Patie's joy is now complete, and the two lovers, their prospective union blessed by Sir William, fall into one another's arms; while the happiness of the shepherds and rustics is consummated when Sir William, restored to his possessions, announces his intention never more to leave them. To Symon and Glaud he assigns their mailings (farms) in perpetual feu, while Roger is made his chamberlain. As the curtain then descends over general happiness, Sir William pronounces the usual moral admonition, without which no pastoral of the time was complete—
'My friends, I'm satisfied you'll all behave,
Each in his station as I'd wish and crave.
Be ever virtuous, soon or late ye'll find
Reward and satisfaction to your mind.
The maze of life sometimes looks dark and wild,
And oft when hopes are highest we're beguiled;
Oft when we stand on brinks of dark despair
Some happy turn with joy dispels our care.'
The relative proportions of the various characters have been preserved with rare skill, and the individuality of each is as firmly and clearly differentiated in a few rapid incisive strokes, as though he had expended pages of description on each, like Pope and Gay. Patie's cheery bonhomie and vivacious nature, his love of learning and his wise views of life and its duties, find an excellent foil in the slow, bashful, phlegmatic Roger, whose very 'blateness' denies him the bliss he covets in Jenny's love. Peggy is altogether charming,—a lovely, pure-souled, healthful, sport-loving maiden, with enough of her sex's foibles in her to leave her a very woman, yet with as few faults as it is possible for faulty human nature to be without. One of the most delightful heroines in pastoral poetry is Peggy. Jenny's prudish airs and affected dislike to the sterner sex are delicately yet incisively portrayed, while the staunch fidelity of Symon, the cheery chirpiness of Glaud, the bucolic ignorance and superstition of Bauldy, the cankered impatience of Madge—a spinster against her will, and the pathetic, age-worn weariness of Mause, are depicted with the assured hand of a master. Many of the lyrics interspersed throughout the pastoral are gems of rustic song; not high-class poetry, otherwise they would have been as out of place as would the Johnsonian minnows, talking, as Goldsmith said, like whales.

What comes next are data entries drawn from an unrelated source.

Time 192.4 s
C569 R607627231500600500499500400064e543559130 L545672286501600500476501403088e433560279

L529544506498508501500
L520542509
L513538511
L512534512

Only to one other production of Ramsay's genius will attention be called under this head, namely, his continuation of James the First's poem, Christ's Kirk on the Green. Of this, the first canto only was written by its royal author. Ramsay, therefore, conceived the design of completing it, as was remarked before. The king had painted with great spirit the squabble that arose at a rustic wedding at Christ's Kirk, in the parish of Kinnethmont, in that part of the county of Aberdeen near Leslie called the Garioch. Ramsay seems to have mistaken it for Leslie in Fife. Two cantos were added by our poet to the piece, in the one of which he exhibited the company, their differences ended, as engaging in feasting and good cheer; in the other, their appearance the following morning, after they had slept off the effects of the orgies, and when they proceed to the bridegroom's house to offer gifts. The skill wherewith Ramsay dovetailed his work into that of his royal predecessor, and developed the king's characters along lines fully in accord with their inception, is very remarkable. There is a Rabelaisian element in the headlong fun and broad rough-and-tumble humour Ramsay introduces into his portion of the poem, but it is not discordant with the king's ideas. The whole piece is almost photographic in the vividness of the several portraits; the 'moment' of delineation selected for each being that best calculated to afford a clue to the type of character. The following picture of the 'reader,' or church precentor in Roman Catholic times, has often been admired, as almost Chaucerian, for its force and truth—
'The latter-gae of haly rhime,
Sat up at the boord head,
And a' he said 'twas thought a crime
To contradict indeed.
For in clerk lear he was right prime,
And could baith write and read,
And drank sae firm till ne'er a styme
He could keek on a bead
Or book that day.'
The coarseness of the pieces cannot be denied. Still, withal, there is a robust, manly strength in the ideas and a picturesque force in the vocabulary that covers a multitude of sins. His picture of morning has often been compared with that of Butler in Hudibras, but the advantage undoubtedly lies with Ramsay. Butler describes the dawn as follows—
'The sun had long since in the lap
Of Thetis taken out his nap,
And, like a lobster boil'd, the morn
From black to red began to turn.'
Ramsay, in his description, says—
'Now frae th' east neuk o' Fife the dawn
Speel'd westlines up the lift;
Carles wha heard the cock had crawn,
Begoud to rax and rift;
And greedy wives, wi' girning thrawn,
Cry'd "Lasses, up to thrift";
Dogs barkèd, and the lads frae hand
Bang'd to their breeks like drift,
Be break o' day.'
It must be remembered, the poem was addressed to rustics, who would neither have understood nor appreciated anything of a higher or less broadly Hogarthian nature. In Christ's Kirk on the Green we have stereotyped to all time a picture of manners unsurpassed for vigour and accuracy of detail, to which antiquarians have gone, and will go, for information that is furnished in no other quarter.